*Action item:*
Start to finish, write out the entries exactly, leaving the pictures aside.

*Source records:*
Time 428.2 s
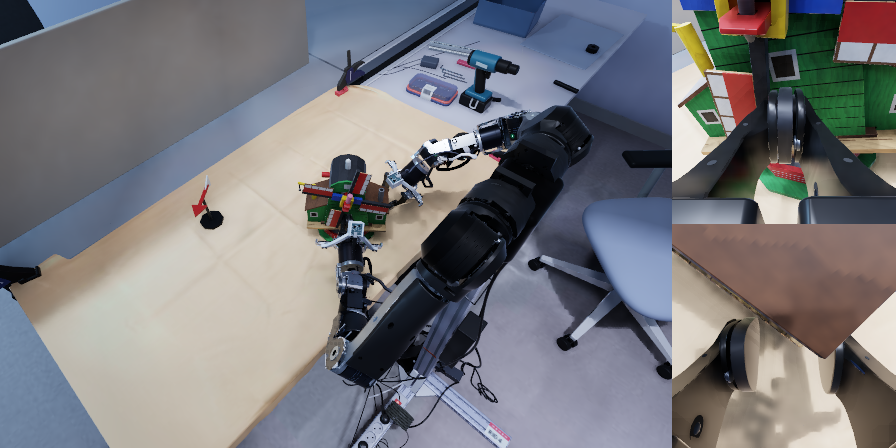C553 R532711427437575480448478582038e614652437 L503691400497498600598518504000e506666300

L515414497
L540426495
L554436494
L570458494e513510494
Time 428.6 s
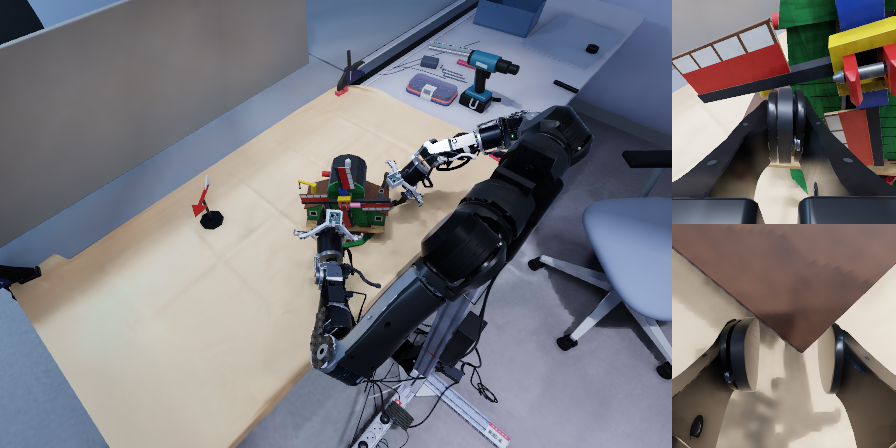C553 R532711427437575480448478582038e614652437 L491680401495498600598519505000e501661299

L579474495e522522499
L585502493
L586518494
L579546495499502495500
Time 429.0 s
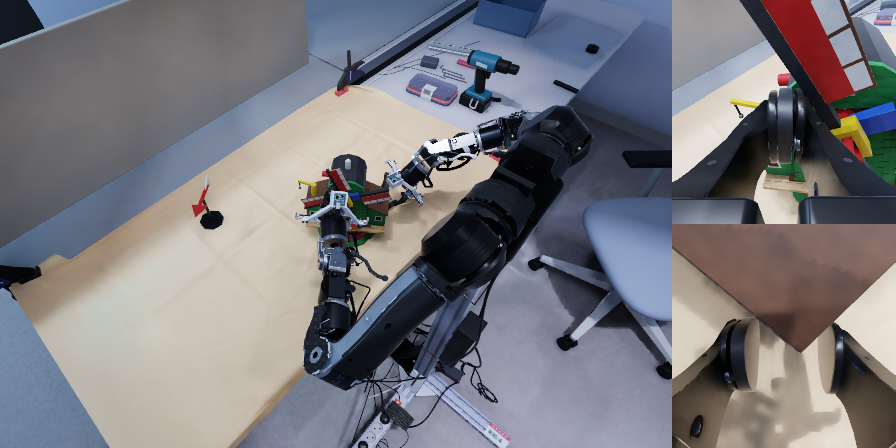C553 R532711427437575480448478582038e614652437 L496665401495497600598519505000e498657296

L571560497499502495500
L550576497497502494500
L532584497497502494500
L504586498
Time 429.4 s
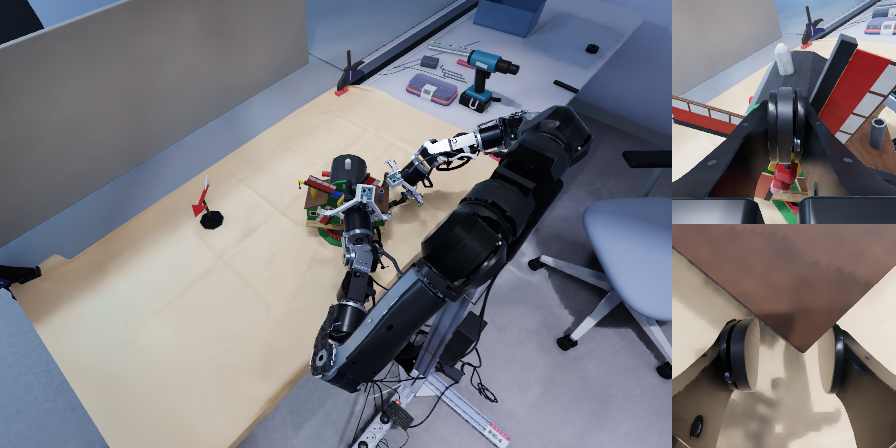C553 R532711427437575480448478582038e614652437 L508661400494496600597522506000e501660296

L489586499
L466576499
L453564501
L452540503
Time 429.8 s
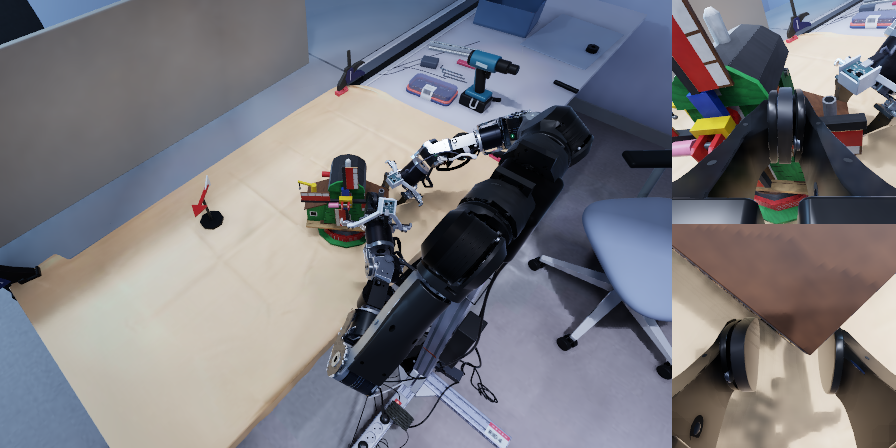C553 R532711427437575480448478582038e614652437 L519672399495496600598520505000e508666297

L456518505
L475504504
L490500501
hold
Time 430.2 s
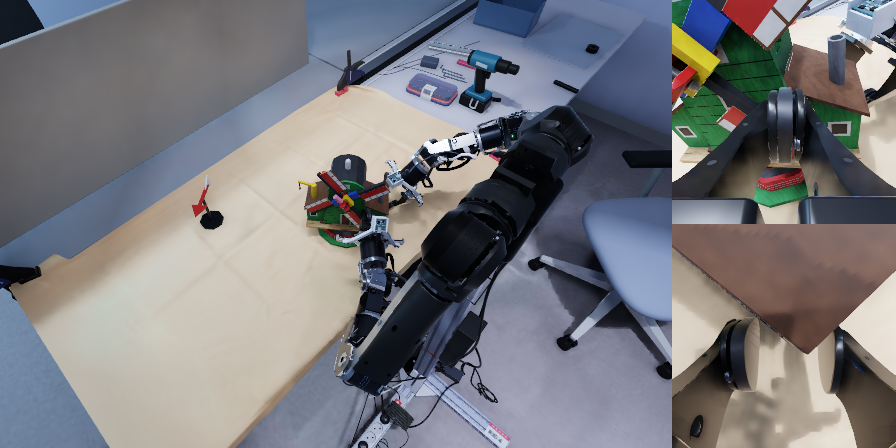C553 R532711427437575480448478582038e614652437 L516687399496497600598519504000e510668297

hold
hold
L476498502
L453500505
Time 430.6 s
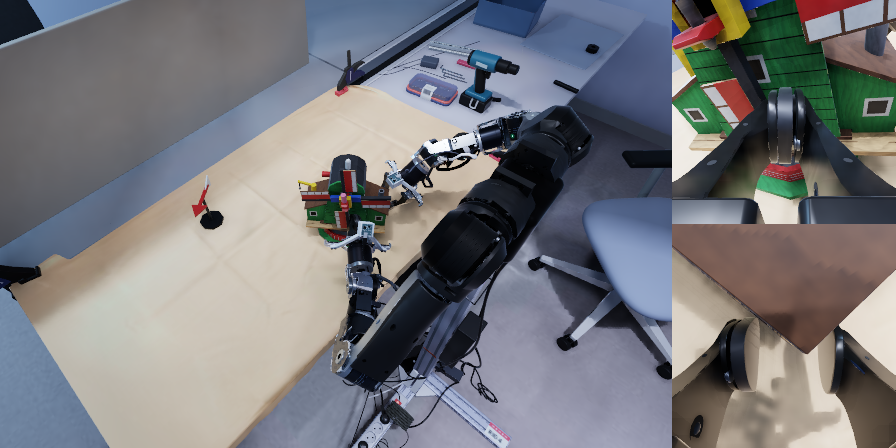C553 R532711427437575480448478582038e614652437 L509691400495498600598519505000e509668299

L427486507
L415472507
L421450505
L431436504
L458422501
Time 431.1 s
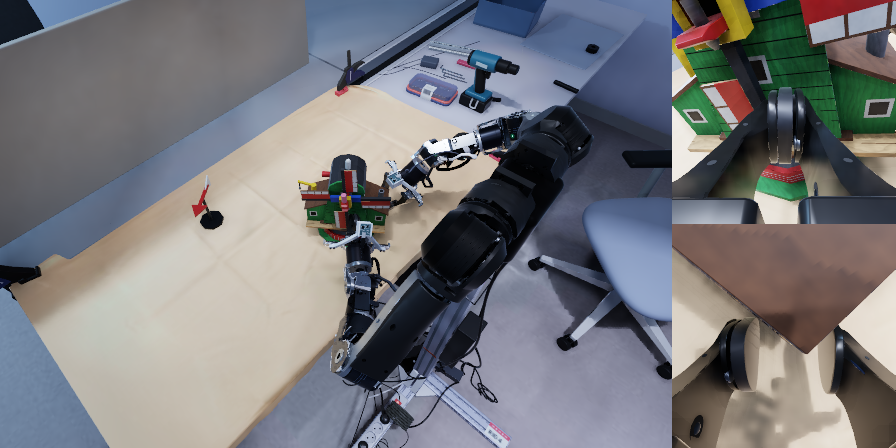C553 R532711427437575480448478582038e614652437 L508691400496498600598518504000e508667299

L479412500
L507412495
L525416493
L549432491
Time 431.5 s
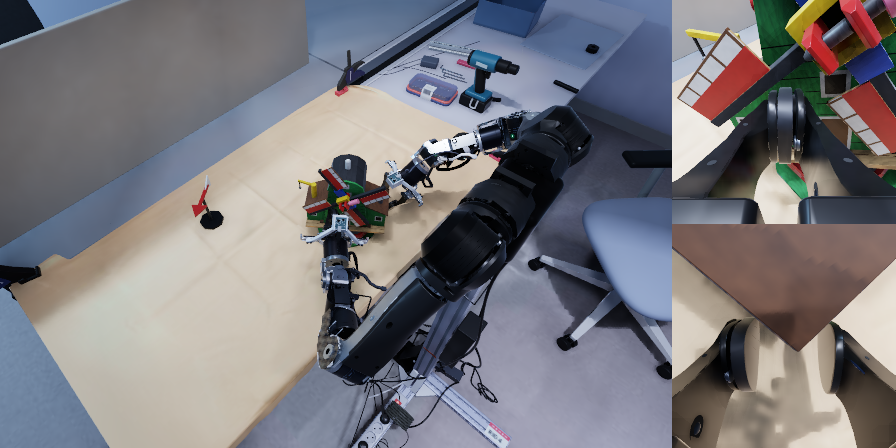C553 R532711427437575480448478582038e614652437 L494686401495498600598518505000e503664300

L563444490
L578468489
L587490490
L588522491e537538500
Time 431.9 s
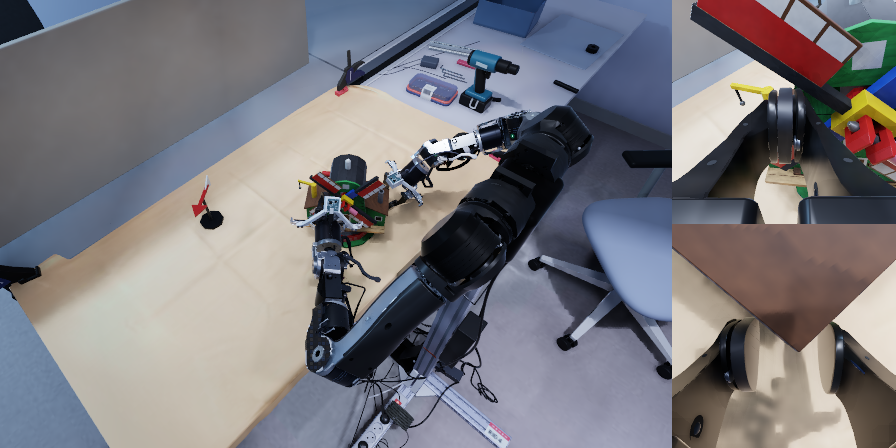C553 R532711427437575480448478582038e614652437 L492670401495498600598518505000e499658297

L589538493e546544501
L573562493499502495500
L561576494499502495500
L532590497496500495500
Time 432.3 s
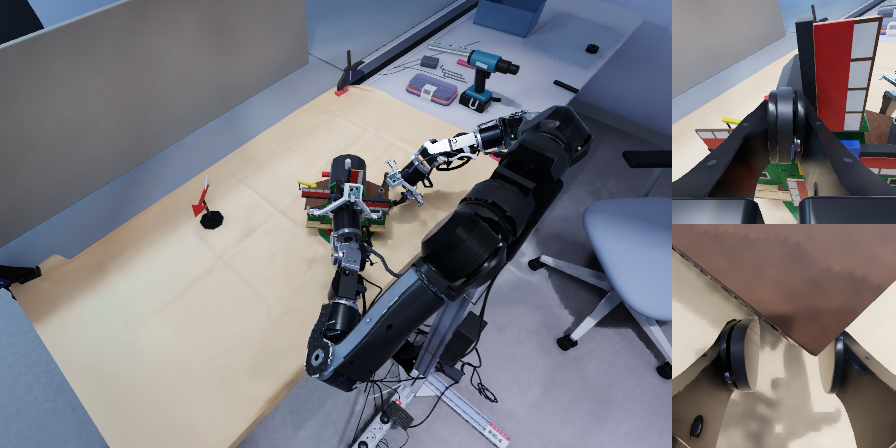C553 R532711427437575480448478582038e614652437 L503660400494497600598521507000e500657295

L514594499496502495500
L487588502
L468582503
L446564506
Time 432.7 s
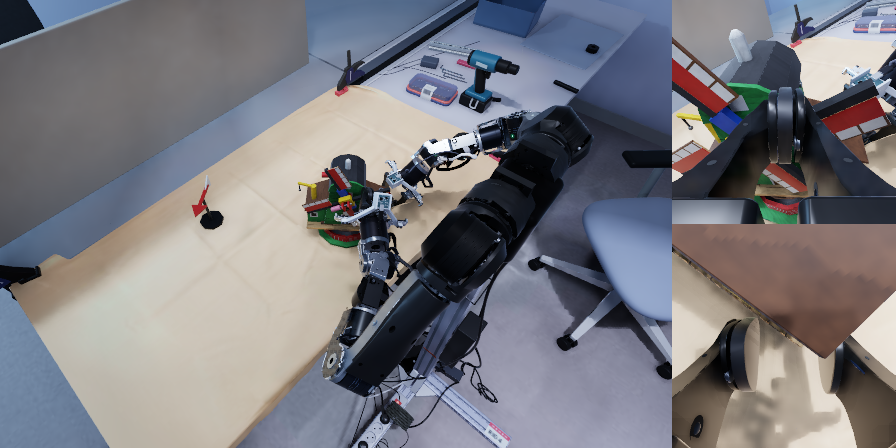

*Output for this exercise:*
Time 428.2 s
C553 R532711427437575480448478582038e614652437 L503691400497498600598518504000e506666300

L515414497
L540426495
L554436494
L570458494e513510494
Time 428.6 s
C553 R532711427437575480448478582038e614652437 L491680401495498600598519505000e501661299

L579474495e522522499
L585502493
L586518494
L579546495499502495500
Time 429.0 s
C553 R532711427437575480448478582038e614652437 L496665401495497600598519505000e498657296

L571560497499502495500
L550576497497502494500
L532584497497502494500
L504586498
Time 429.4 s
C553 R532711427437575480448478582038e614652437 L508661400494496600597522506000e501660296

L489586499
L466576499
L453564501
L452540503
Time 429.8 s
C553 R532711427437575480448478582038e614652437 L519672399495496600598520505000e508666297

L456518505
L475504504
L490500501
hold
Time 430.2 s
C553 R532711427437575480448478582038e614652437 L516687399496497600598519504000e510668297

hold
hold
L476498502
L453500505
Time 430.6 s
C553 R532711427437575480448478582038e614652437 L509691400495498600598519505000e509668299

L427486507
L415472507
L421450505
L431436504
L458422501
Time 431.1 s
C553 R532711427437575480448478582038e614652437 L508691400496498600598518504000e508667299

L479412500
L507412495
L525416493
L549432491
Time 431.5 s
C553 R532711427437575480448478582038e614652437 L494686401495498600598518505000e503664300

L563444490
L578468489
L587490490
L588522491e537538500
Time 431.9 s
C553 R532711427437575480448478582038e614652437 L492670401495498600598518505000e499658297

L589538493e546544501
L573562493499502495500
L561576494499502495500
L532590497496500495500
Time 432.3 s
C553 R532711427437575480448478582038e614652437 L503660400494497600598521507000e500657295

L514594499496502495500
L487588502
L468582503
L446564506
Time 432.7 s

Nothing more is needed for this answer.